Abortive Therapy for Migraine Headaches

Patients presenting with migraine headaches in the acute outpatient setting is common, and there are a variety of abortive therapies that can be tried. 


General principles of abortive therapy for migraines

  • Severity of headaches will dictate which therapy will be most effective.
  • Abortive therapy is likely to be most effective if given early in the course of the headache.
  • If nausea is a significant component of the migraine headache, oral agents will not be effective.
  • Analgesic rebound headaches can develop due to medication overuse. To prevent this, abortive therapy use should be limited to no more than 10 days per month. For more frequent headaches, preventive therapies should be instituted. 

Over the counter analgesics

Effective for mild non-complicated migraines.

  • NSAIDs like aspirin, ibuprofen, naproxen have all shown efficacy. If one agent is ineffective, another one in the same class can be tried.
  • Acetaminophen alone is unlikely to be effective but remains a safe choice in pregnancy.
  • Combination products which include acetaminophen-aspirin-caffeine have shown effectiveness.


Serotonin agonists which induce vasoconstriction and block pain pathways. Used for moderate to severe migraine headaches.

  • Oral, subcutaneous, and nasal spray formulations in multiple doses are available.
  • Sumatriptan (Imitrex), Zolmitriptan (Zomig), Rizatriptan (Maxalt), Naratriptan (Amerge), Almotriptan (Axert), Eletriptan (Relpax). 
  • There are no data to suggest that one triptan is better than the others.
  • If response to a particular triptan is suboptimal, a higher dose of the same agent or a different triptan should be prescribed. 

Side effects of triptans

Serotonin syndrome: There is a theoretical risk of serotonin syndrome when triptans are used with SSRIs or SNRIs, but this risk is very small and most experts recommend that the combination can be used safely, though patients and physicians should remain vigilant. 
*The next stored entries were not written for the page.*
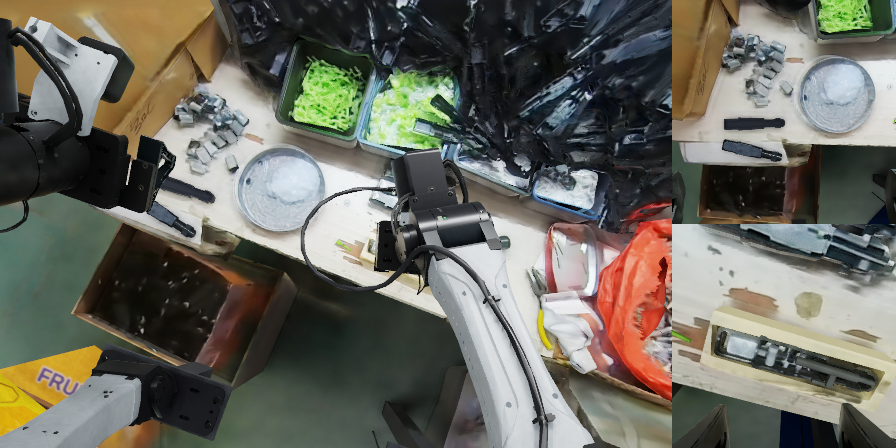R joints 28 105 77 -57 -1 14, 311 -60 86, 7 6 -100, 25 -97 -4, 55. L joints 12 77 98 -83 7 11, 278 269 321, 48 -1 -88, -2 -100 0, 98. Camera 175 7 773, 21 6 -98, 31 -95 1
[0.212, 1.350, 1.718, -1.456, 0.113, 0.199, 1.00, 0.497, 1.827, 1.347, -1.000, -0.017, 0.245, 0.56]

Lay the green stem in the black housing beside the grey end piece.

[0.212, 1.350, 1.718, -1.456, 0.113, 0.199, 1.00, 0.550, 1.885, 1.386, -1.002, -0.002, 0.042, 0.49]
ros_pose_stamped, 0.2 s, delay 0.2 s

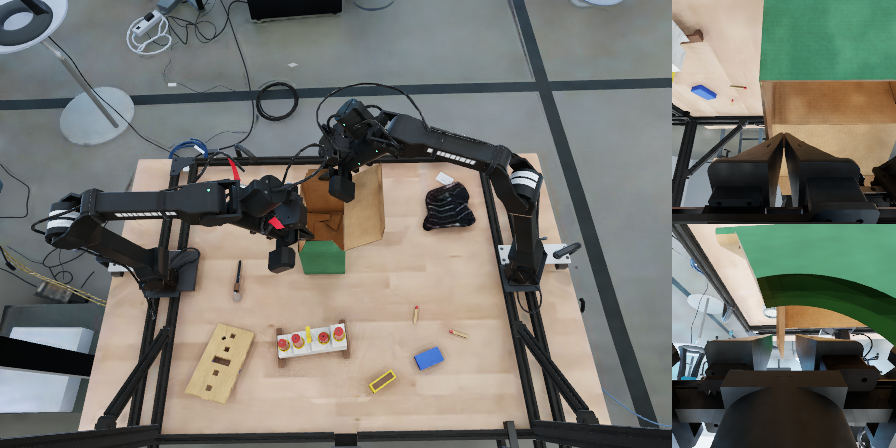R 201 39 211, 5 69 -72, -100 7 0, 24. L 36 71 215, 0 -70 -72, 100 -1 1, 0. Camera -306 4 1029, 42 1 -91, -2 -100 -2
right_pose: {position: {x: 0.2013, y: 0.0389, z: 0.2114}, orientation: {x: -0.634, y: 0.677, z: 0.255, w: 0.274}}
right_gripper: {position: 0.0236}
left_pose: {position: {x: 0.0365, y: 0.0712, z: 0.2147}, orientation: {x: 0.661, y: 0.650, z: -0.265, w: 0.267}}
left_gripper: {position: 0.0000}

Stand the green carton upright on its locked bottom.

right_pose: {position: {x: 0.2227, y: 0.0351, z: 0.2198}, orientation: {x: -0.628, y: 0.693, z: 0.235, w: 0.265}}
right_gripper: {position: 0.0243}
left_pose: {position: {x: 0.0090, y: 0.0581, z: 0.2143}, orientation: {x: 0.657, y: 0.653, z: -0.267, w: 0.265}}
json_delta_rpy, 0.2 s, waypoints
Chest pain: Chest pain is noted to occur in 3-5% of patients taking oral triptans. There were no associated ECG changes, however if patients develop chest pain and have risk factors for coronary artery disease, triptans should be discontinued pending further evaluation. 

Contraindications to triptan use

Triptans should be avoided in patients with familial hemiplegic migraine, basilar migraine, ischemic stroke, coronary artery disease, Prinzmetal’s angina, uncontrolled hypertension, and pregnancy.

Other migraine abotrive therapies 

Barbiturate-containing analgesics like butalbital/aspirin/caffeine (Fiorinal) are prescribed commonly, however there are no placebo-controlled studies looking at their effectiveness. Barbiturate containing products carry the potential risk of abuse and have also been associated with development of chronic migraine headaches. Their use should be limited to patients who have failed other therapies. 

Opiate analgesics should be strongly avoided because of the potential of abuse and rebound headaches.

Adjunctive therapy with anti-emetics like metoclopramide and compazine is acceptable.


  1. Gilmore, Benjamin, M.D. etal. Treatment of Acute Migraine Headaches. Am Fam Physician. 2011 Feb 1;83(3):271-280.
  2. Bajwa, Zahid, M.D. etal. Acute treatment of migraine in adults. Uptodate.com.